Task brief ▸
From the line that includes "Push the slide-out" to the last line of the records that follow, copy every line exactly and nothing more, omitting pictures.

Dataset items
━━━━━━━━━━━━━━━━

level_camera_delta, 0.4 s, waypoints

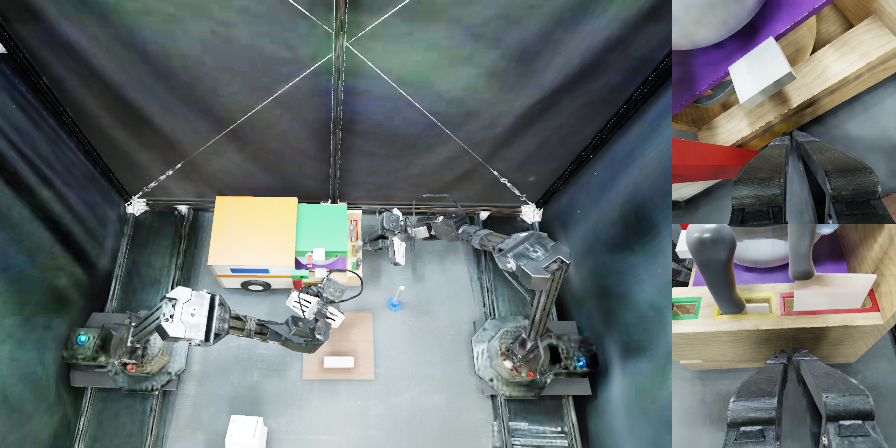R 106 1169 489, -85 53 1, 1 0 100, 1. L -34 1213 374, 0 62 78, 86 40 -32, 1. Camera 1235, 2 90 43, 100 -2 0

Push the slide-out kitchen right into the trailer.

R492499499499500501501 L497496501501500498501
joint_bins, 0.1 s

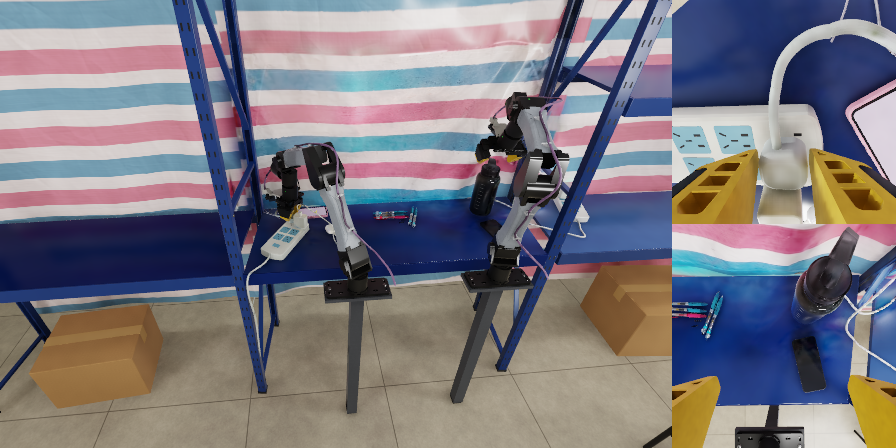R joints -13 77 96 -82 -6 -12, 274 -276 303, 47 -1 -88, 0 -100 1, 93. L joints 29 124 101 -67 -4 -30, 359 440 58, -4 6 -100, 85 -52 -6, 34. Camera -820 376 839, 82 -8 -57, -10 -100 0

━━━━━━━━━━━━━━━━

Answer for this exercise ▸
Push the slide-out kitchen right into the trailer.

R492499499499500501501 L497496501501500498501
joint_bins, 0.1 s

R joints -13 77 96 -82 -6 -12, 274 -276 303, 47 -1 -88, 0 -100 1, 93. L joints 29 124 101 -67 -4 -30, 359 440 58, -4 6 -100, 85 -52 -6, 34. Camera -820 376 839, 82 -8 -57, -10 -100 0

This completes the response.